Fringe Box



Surrey Fire and Rescue Service Urges Us All To Be ‘Wildfire Aware’

Published on: 22 Apr, 2024
Updated on: 24 Apr, 2024

“Wildfires,” such as this one at Thursley in 2020, “are a threat to homes, businesses, and precious habitats…” Photo Surrey Fire & Rescue

Surrey Fire and Rescue Service are urging residents across the county to be “Wildfire Aware” this season, after fires almost doubled between 2022-2023.

As part of its wildfire prevention campaign this year, the service is encouraging everyone to take steps in preventing wildfires to protect homes, businesses and habitats, by binning BBQS and taking litter home.

Between 2022-2023, the service dealt with 553 wildfires in Surrey and their appliances spent over 13,000 hours attending wildfire incidents in the last year alone.

Wetter winters and drier summers mean they’re becoming more of a risk. They are common in places like Surrey because of large parts of heathland near urban areas.

This aerial shot shows how wildfires can spread damaging sensitive habitats. Photo Surrey Fire & Rescue

The Fire and Rescue Service’s wildfire awareness and prevention work is a collaborative effort between different teams and partners. In preparation for the season and to help prevent and tackle these types of fires, teams have taken part in extra training to refresh and enhance wildfire capabilities and expertise, as well as introducing five new state-of-the-art drones into the service.

Crews were recently joined by 100 residents during their “Wildfire Awareness Week” activities in April with partners, with more events planned this summer to raise awareness.

SFRS use drones to monitor wildfires and help plan their firefighting.

Rural Affairs Officer, Marli Holland said: “Wildfires are a threat to homes, businesses, and precious habitats, and it takes years for the land to recover. As part of our work to prevent and tackle wildfires, we’ve been spreading the word with partners, and encouraging everyone in our communities to take steps to reduce the risk of wildfires.
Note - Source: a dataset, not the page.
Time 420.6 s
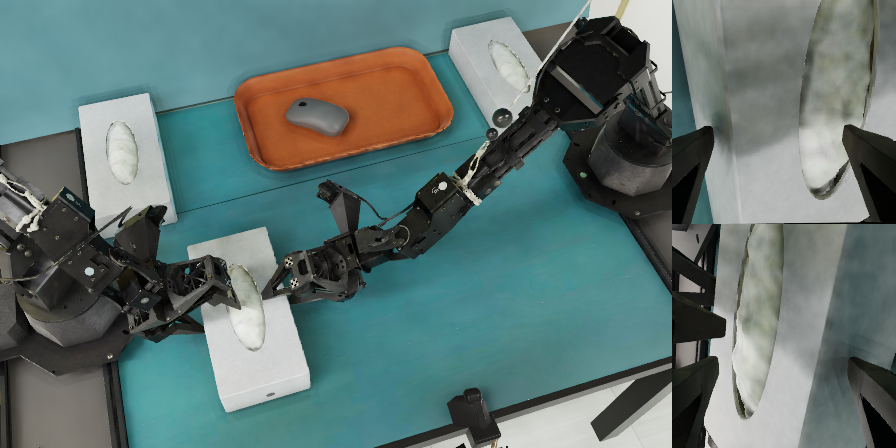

“Wildfires are easy to start, and spread very quickly, often through BBQs not being extinguished properly, litter left on commons or heaths, or cigarettes being thrown out of cars or left on the ground.”

Fire Investigation Officer, Matt Oakley explained why heavy winter rainfall can risk more wildfires when summer arrives: “The vast amount of winter rain we’ve had provides moistures for perfect spring growing conditions. This means when a period of warm spring weather arrives we will have an abundance of vegetation which acts as fuel for wildfires.
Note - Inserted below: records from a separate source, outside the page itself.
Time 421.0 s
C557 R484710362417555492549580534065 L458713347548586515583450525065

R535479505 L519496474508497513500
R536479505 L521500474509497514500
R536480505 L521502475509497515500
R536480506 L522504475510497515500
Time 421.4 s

“It’s very much an issue that’s here to stay, and we can assure residents we’re fully equipped and prepared to deal with these types of incidents very effectively.”
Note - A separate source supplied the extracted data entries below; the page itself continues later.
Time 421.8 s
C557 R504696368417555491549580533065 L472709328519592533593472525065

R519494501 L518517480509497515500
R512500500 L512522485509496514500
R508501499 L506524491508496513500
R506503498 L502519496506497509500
To have a safe summer and enjoy Surrey’s beauty spots, here is Surrey Fire and Rescue Services’ advice to help prevent wildfires:

  • Avoid having camping stoves or open fires in the countryside. They can quickly spread and get out of control. Switch your BBQ to a picnic.
  • Dispose of smoking materials properly. Throwing cigarette ends on the ground or out of a car window can start a wildfire.
  • Put your rubbish in the bin or take it home with you. Bottles and glass can start wildfire as they magnify the sun.
  • Be prepared at home by cutting down or clearing areas of high fuel close to your home (vegetation, bushes or piles of leaves). Be aware that dense areas of vegetation, hedges, timber fences or sheds, and dry undergrowth will allow a fire to spread from an open space to your home or business.